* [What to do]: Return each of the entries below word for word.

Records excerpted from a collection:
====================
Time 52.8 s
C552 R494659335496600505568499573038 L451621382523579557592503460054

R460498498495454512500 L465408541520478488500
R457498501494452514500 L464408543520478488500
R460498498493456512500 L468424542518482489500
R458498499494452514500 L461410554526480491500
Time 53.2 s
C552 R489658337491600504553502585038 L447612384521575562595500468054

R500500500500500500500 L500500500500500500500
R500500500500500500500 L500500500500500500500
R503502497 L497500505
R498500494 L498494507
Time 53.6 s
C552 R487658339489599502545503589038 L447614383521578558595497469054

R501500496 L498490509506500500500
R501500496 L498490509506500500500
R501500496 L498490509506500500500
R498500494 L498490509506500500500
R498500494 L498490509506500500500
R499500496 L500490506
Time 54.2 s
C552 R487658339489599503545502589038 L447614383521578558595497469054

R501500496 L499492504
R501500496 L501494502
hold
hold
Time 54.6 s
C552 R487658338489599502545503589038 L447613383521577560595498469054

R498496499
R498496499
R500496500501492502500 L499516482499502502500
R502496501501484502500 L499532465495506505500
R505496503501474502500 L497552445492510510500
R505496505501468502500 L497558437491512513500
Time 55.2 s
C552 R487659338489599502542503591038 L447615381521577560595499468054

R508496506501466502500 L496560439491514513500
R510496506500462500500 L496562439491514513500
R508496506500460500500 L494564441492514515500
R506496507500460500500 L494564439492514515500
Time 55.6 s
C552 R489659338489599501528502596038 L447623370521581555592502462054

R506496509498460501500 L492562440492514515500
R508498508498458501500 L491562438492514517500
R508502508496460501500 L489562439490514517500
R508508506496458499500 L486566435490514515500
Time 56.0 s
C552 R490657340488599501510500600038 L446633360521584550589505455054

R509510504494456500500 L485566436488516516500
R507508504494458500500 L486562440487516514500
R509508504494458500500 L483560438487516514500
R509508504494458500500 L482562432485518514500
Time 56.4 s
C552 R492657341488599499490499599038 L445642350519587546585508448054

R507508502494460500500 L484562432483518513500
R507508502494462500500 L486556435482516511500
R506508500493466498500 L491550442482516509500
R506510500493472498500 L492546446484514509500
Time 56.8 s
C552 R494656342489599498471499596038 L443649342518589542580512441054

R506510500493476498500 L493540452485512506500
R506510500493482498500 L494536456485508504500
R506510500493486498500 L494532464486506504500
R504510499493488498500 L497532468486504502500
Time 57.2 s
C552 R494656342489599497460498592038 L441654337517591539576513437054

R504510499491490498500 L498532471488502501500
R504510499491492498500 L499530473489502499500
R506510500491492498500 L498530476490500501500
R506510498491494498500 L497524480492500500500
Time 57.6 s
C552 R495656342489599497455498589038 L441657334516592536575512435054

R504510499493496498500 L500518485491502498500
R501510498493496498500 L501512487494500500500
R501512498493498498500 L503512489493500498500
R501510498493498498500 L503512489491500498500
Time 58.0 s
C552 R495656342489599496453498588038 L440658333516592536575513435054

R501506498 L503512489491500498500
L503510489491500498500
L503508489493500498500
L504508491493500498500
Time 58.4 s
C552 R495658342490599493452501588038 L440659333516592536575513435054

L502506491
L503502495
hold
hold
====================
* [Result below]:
Time 52.8 s
C552 R494659335496600505568499573038 L451621382523579557592503460054

R460498498495454512500 L465408541520478488500
R457498501494452514500 L464408543520478488500
R460498498493456512500 L468424542518482489500
R458498499494452514500 L461410554526480491500
Time 53.2 s
C552 R489658337491600504553502585038 L447612384521575562595500468054

R500500500500500500500 L500500500500500500500
R500500500500500500500 L500500500500500500500
R503502497 L497500505
R498500494 L498494507
Time 53.6 s
C552 R487658339489599502545503589038 L447614383521578558595497469054

R501500496 L498490509506500500500
R501500496 L498490509506500500500
R501500496 L498490509506500500500
R498500494 L498490509506500500500
R498500494 L498490509506500500500
R499500496 L500490506
Time 54.2 s
C552 R487658339489599503545502589038 L447614383521578558595497469054

R501500496 L499492504
R501500496 L501494502
hold
hold
Time 54.6 s
C552 R487658338489599502545503589038 L447613383521577560595498469054

R498496499
R498496499
R500496500501492502500 L499516482499502502500
R502496501501484502500 L499532465495506505500
R505496503501474502500 L497552445492510510500
R505496505501468502500 L497558437491512513500
Time 55.2 s
C552 R487659338489599502542503591038 L447615381521577560595499468054

R508496506501466502500 L496560439491514513500
R510496506500462500500 L496562439491514513500
R508496506500460500500 L494564441492514515500
R506496507500460500500 L494564439492514515500
Time 55.6 s
C552 R489659338489599501528502596038 L447623370521581555592502462054

R506496509498460501500 L492562440492514515500
R508498508498458501500 L491562438492514517500
R508502508496460501500 L489562439490514517500
R508508506496458499500 L486566435490514515500
Time 56.0 s
C552 R490657340488599501510500600038 L446633360521584550589505455054

R509510504494456500500 L485566436488516516500
R507508504494458500500 L486562440487516514500
R509508504494458500500 L483560438487516514500
R509508504494458500500 L482562432485518514500
Time 56.4 s
C552 R492657341488599499490499599038 L445642350519587546585508448054

R507508502494460500500 L484562432483518513500
R507508502494462500500 L486556435482516511500
R506508500493466498500 L491550442482516509500
R506510500493472498500 L492546446484514509500
Time 56.8 s
C552 R494656342489599498471499596038 L443649342518589542580512441054

R506510500493476498500 L493540452485512506500
R506510500493482498500 L494536456485508504500
R506510500493486498500 L494532464486506504500
R504510499493488498500 L497532468486504502500
Time 57.2 s
C552 R494656342489599497460498592038 L441654337517591539576513437054

R504510499491490498500 L498532471488502501500
R504510499491492498500 L499530473489502499500
R506510500491492498500 L498530476490500501500
R506510498491494498500 L497524480492500500500
Time 57.6 s
C552 R495656342489599497455498589038 L441657334516592536575512435054

R504510499493496498500 L500518485491502498500
R501510498493496498500 L501512487494500500500
R501512498493498498500 L503512489493500498500
R501510498493498498500 L503512489491500498500
Time 58.0 s
C552 R495656342489599496453498588038 L440658333516592536575513435054

R501506498 L503512489491500498500
L503510489491500498500
L503508489493500498500
L504508491493500498500
Time 58.4 s
C552 R495658342490599493452501588038 L440659333516592536575513435054

L502506491
L503502495
hold
hold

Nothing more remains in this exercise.